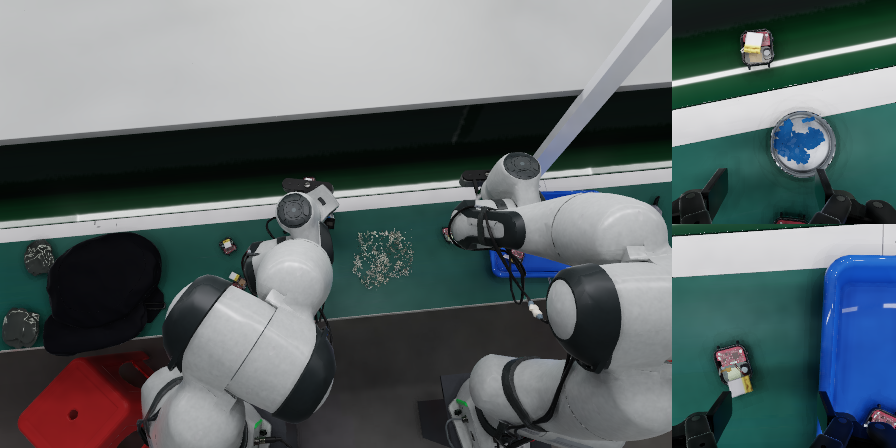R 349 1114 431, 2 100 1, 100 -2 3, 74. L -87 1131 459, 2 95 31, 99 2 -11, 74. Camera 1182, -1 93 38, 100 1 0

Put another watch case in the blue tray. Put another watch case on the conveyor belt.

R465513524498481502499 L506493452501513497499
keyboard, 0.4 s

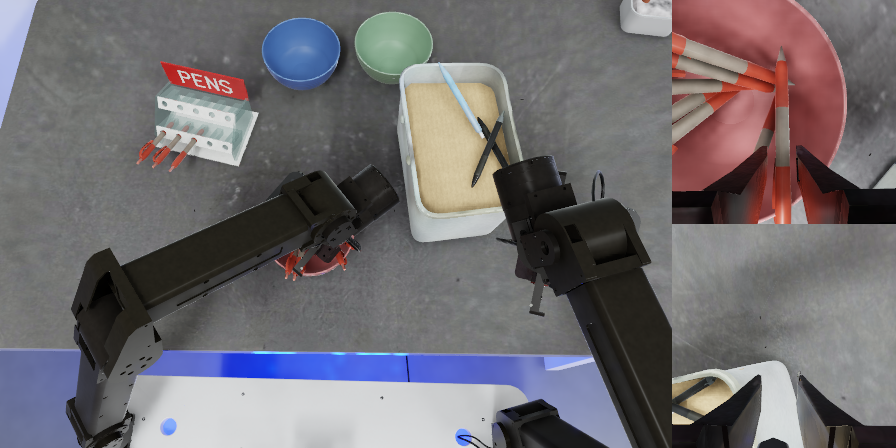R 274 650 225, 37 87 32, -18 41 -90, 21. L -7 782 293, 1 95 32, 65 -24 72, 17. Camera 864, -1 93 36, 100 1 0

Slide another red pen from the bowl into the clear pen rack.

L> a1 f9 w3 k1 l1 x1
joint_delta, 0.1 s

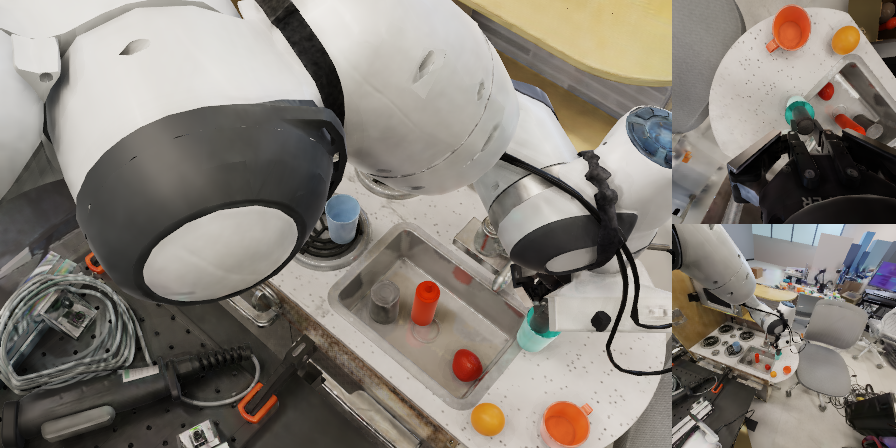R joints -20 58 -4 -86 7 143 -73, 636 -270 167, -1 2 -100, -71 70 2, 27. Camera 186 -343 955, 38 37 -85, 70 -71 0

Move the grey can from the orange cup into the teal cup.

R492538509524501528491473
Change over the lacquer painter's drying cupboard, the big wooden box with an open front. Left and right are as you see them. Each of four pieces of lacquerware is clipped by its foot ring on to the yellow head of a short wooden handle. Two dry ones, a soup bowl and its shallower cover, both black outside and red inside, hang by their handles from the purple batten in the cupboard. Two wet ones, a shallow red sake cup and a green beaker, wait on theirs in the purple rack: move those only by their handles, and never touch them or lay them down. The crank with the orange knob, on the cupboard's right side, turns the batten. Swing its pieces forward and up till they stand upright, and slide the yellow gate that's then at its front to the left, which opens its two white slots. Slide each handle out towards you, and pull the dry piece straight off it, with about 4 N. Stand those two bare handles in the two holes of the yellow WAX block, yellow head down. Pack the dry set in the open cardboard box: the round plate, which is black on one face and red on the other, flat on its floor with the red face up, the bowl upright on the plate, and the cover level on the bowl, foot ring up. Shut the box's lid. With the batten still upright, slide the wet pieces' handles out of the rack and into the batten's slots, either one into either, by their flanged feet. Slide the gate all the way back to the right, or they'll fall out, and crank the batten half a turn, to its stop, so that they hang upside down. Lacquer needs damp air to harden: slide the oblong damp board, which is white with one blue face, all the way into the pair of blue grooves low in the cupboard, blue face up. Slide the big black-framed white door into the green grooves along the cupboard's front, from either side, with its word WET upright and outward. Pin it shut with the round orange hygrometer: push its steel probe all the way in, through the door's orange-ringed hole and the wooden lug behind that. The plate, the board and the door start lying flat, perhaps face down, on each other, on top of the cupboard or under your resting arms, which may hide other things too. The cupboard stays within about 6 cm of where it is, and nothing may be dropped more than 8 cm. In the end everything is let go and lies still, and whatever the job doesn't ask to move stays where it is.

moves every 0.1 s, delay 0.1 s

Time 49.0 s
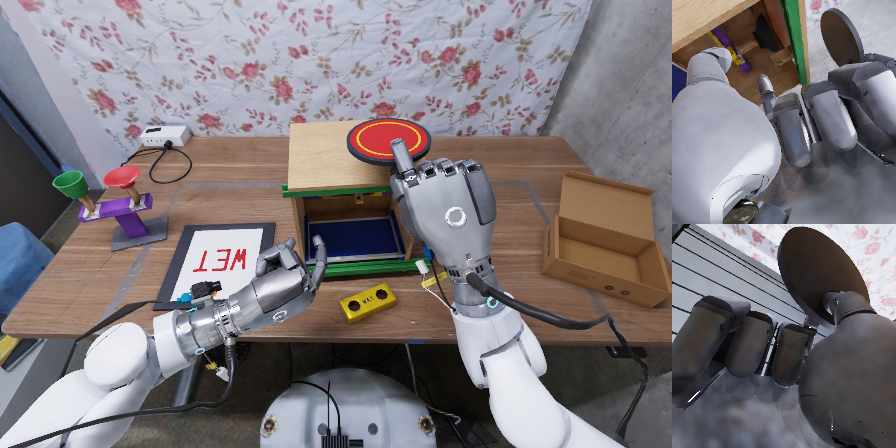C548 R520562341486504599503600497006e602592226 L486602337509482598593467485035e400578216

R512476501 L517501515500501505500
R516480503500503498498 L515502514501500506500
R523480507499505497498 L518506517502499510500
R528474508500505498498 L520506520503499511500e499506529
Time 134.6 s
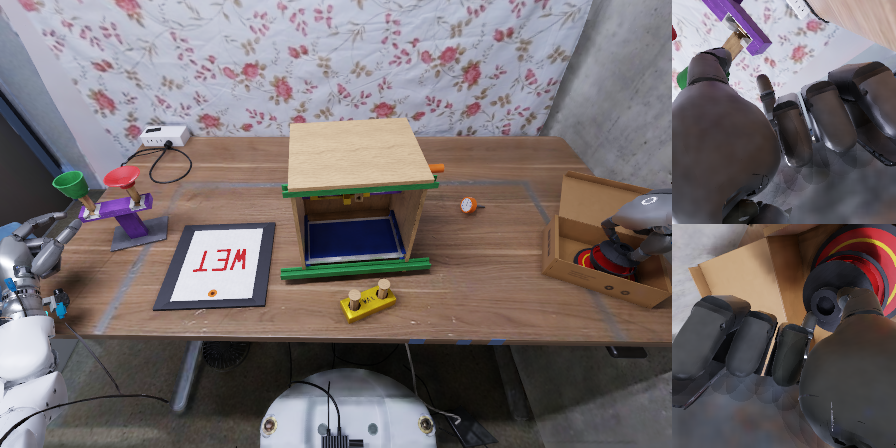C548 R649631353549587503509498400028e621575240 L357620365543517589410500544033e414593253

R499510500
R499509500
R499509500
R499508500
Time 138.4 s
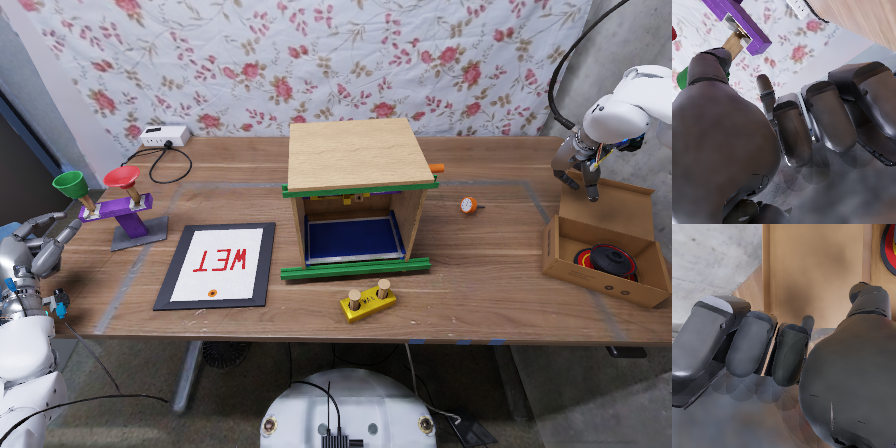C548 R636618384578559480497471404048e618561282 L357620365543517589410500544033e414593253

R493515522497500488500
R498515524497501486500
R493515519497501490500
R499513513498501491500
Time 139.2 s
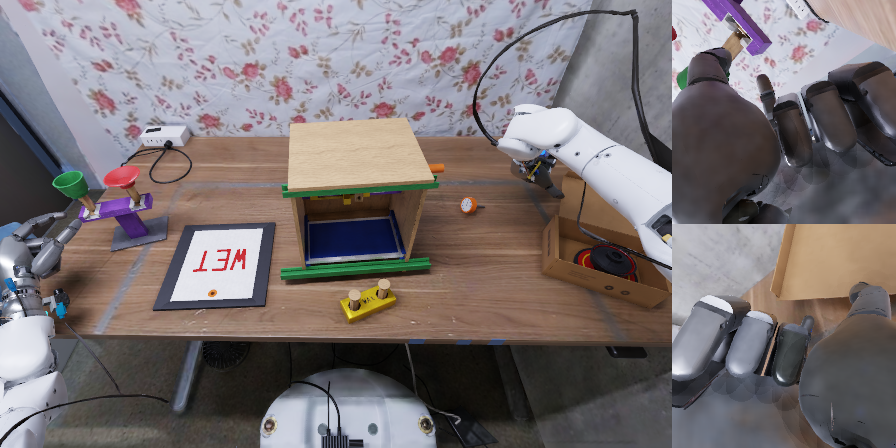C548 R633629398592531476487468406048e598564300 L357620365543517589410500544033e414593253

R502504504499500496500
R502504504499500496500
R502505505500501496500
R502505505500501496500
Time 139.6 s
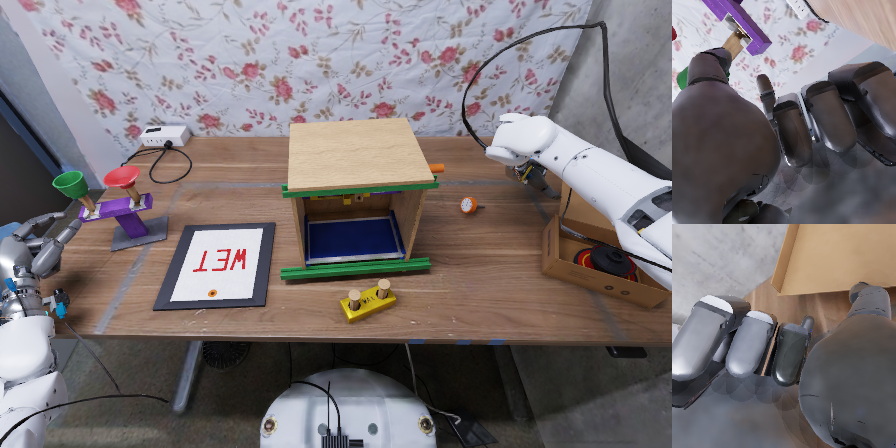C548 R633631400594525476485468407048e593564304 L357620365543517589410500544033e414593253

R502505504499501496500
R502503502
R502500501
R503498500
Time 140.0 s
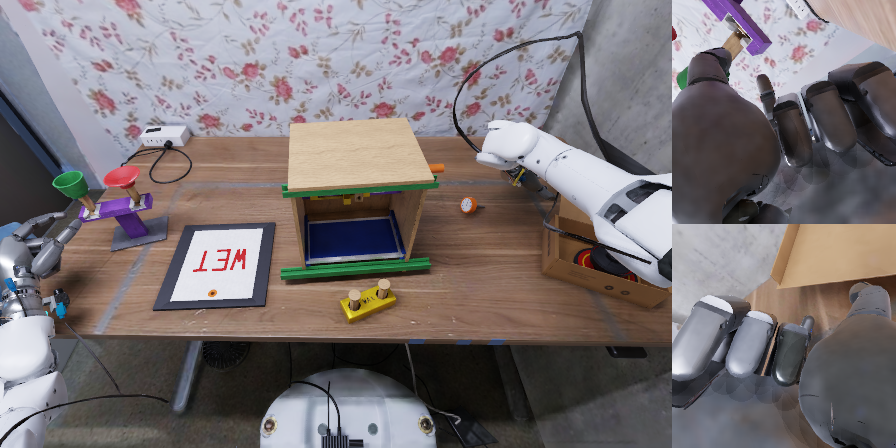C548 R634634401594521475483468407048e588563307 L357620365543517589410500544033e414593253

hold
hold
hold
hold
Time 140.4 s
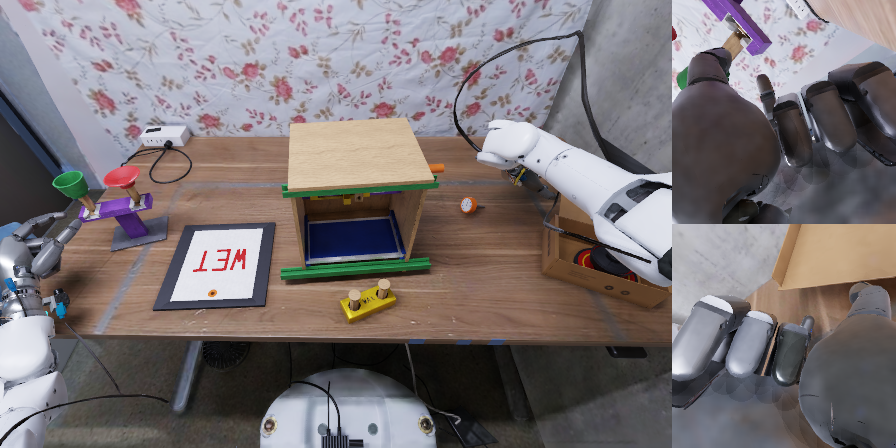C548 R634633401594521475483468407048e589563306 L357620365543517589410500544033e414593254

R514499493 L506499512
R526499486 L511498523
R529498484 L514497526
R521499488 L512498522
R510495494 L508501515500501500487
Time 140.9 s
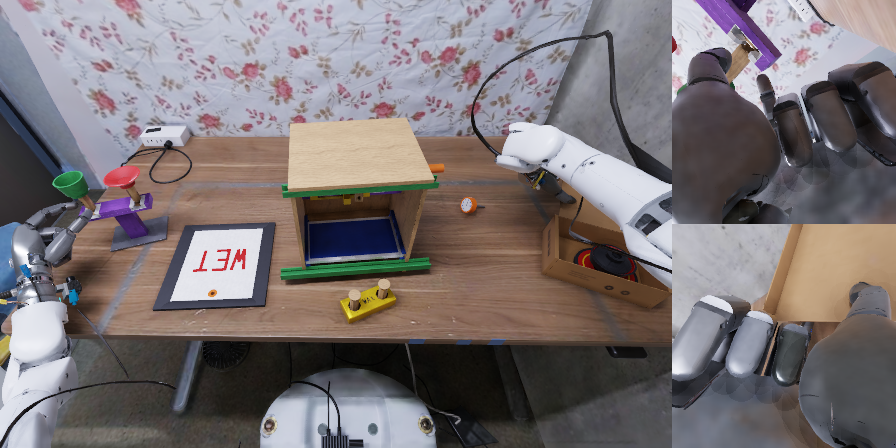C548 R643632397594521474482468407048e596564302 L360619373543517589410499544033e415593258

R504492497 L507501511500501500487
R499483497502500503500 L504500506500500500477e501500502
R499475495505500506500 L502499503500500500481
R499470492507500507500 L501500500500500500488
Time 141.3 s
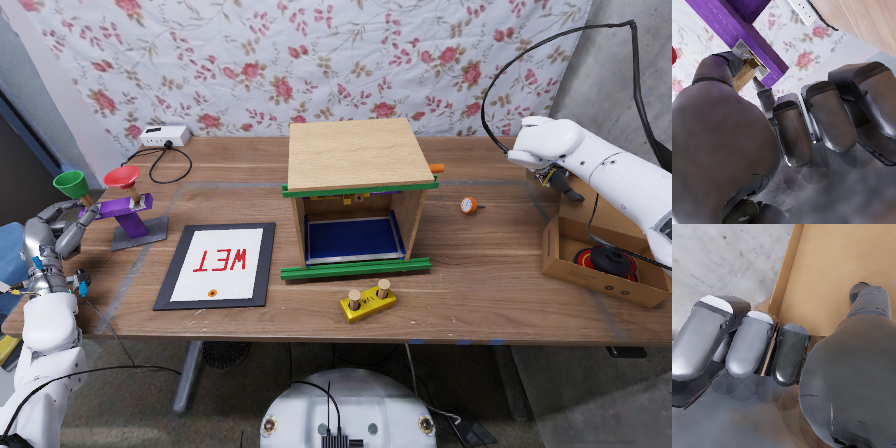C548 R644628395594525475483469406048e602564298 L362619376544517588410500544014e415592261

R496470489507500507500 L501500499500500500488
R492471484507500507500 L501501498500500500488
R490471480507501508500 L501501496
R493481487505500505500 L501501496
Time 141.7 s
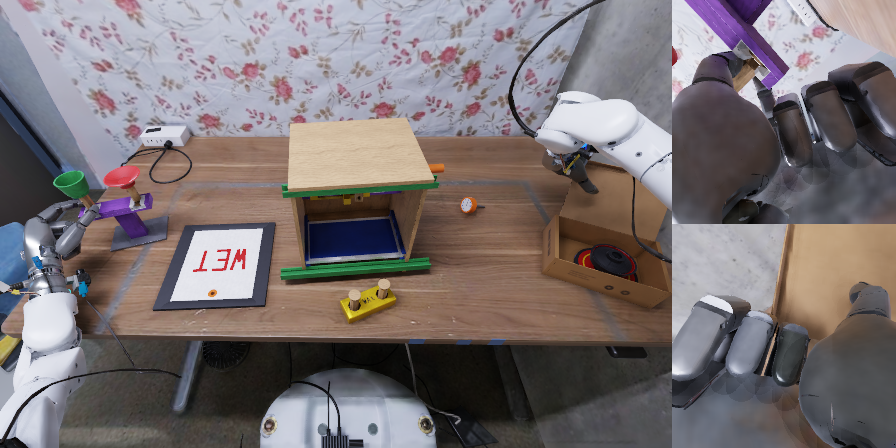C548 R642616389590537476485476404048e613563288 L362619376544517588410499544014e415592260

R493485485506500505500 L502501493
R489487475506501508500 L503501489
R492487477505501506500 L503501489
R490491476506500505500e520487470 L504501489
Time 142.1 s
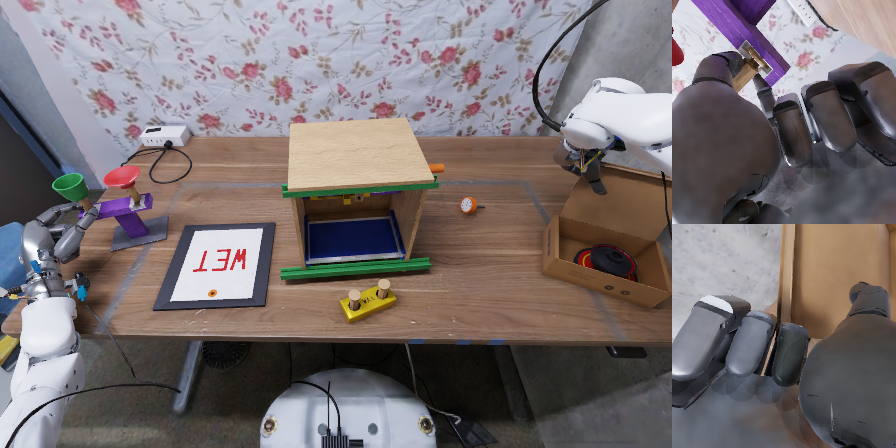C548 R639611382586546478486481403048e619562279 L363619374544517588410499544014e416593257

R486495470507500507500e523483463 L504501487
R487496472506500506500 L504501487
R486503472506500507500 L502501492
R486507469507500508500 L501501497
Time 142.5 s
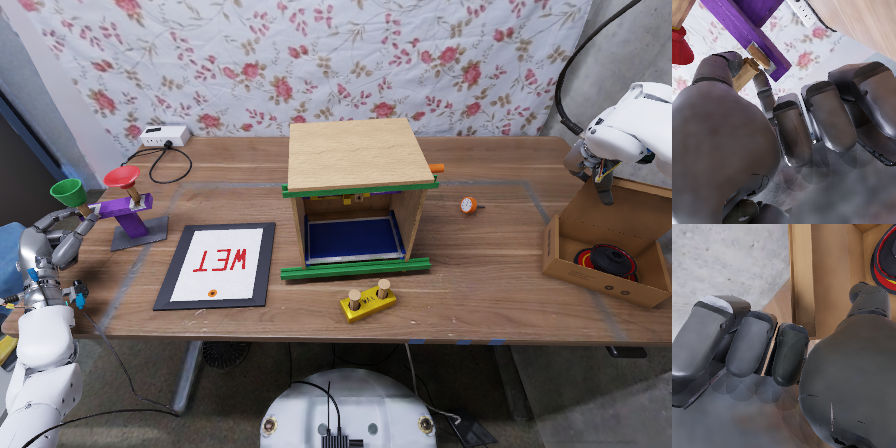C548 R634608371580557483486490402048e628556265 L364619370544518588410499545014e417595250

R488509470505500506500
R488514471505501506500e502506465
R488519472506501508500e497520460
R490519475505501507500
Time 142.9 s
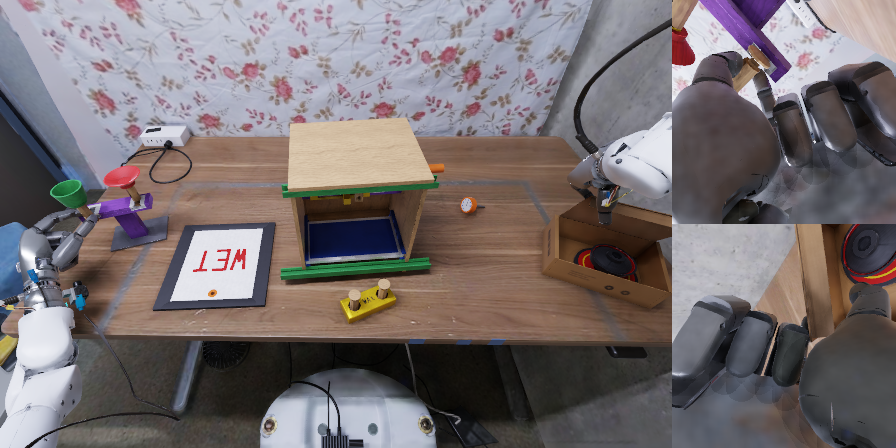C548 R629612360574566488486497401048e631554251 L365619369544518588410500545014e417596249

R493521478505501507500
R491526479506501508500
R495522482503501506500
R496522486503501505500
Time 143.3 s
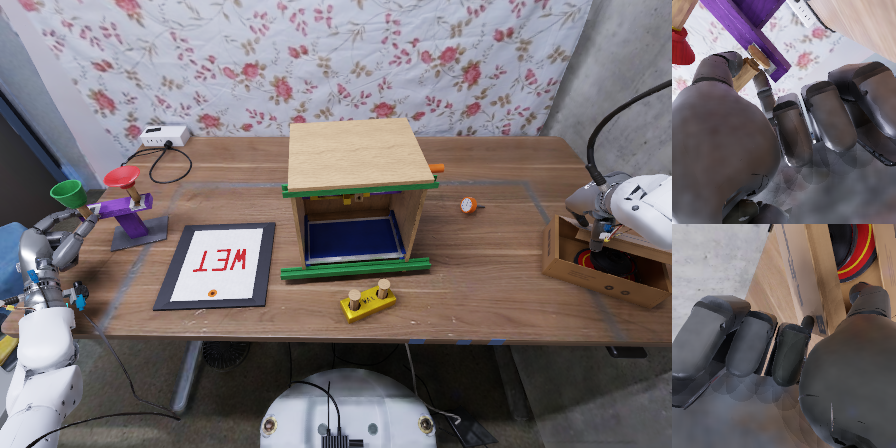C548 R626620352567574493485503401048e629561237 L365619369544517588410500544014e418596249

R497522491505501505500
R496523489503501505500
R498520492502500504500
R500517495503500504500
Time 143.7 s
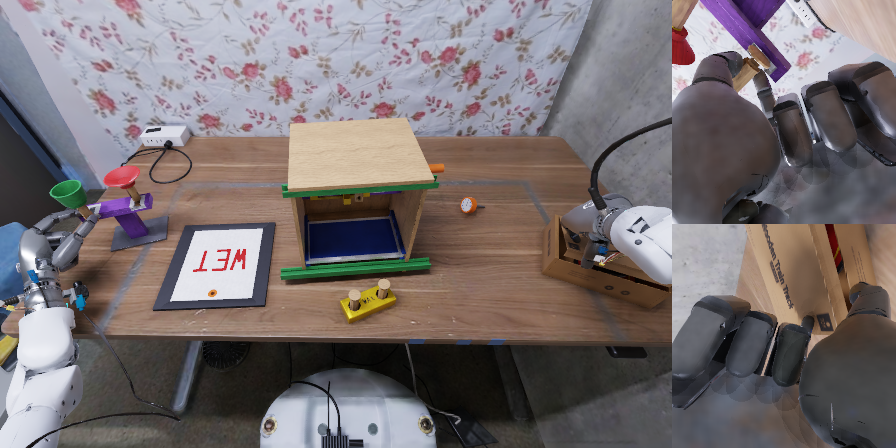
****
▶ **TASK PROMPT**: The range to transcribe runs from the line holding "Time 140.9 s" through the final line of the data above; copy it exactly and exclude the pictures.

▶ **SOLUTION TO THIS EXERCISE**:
Time 140.9 s
C548 R643632397594521474482468407048e596564302 L360619373543517589410499544033e415593258

R504492497 L507501511500501500487
R499483497502500503500 L504500506500500500477e501500502
R499475495505500506500 L502499503500500500481
R499470492507500507500 L501500500500500500488
Time 141.3 s
C548 R644628395594525475483469406048e602564298 L362619376544517588410500544014e415592261

R496470489507500507500 L501500499500500500488
R492471484507500507500 L501501498500500500488
R490471480507501508500 L501501496
R493481487505500505500 L501501496
Time 141.7 s
C548 R642616389590537476485476404048e613563288 L362619376544517588410499544014e415592260

R493485485506500505500 L502501493
R489487475506501508500 L503501489
R492487477505501506500 L503501489
R490491476506500505500e520487470 L504501489
Time 142.1 s
C548 R639611382586546478486481403048e619562279 L363619374544517588410499544014e416593257

R486495470507500507500e523483463 L504501487
R487496472506500506500 L504501487
R486503472506500507500 L502501492
R486507469507500508500 L501501497
Time 142.5 s
C548 R634608371580557483486490402048e628556265 L364619370544518588410499545014e417595250

R488509470505500506500
R488514471505501506500e502506465
R488519472506501508500e497520460
R490519475505501507500
Time 142.9 s
C548 R629612360574566488486497401048e631554251 L365619369544518588410500545014e417596249

R493521478505501507500
R491526479506501508500
R495522482503501506500
R496522486503501505500
Time 143.3 s
C548 R626620352567574493485503401048e629561237 L365619369544517588410500544014e418596249

R497522491505501505500
R496523489503501505500
R498520492502500504500
R500517495503500504500
Time 143.7 s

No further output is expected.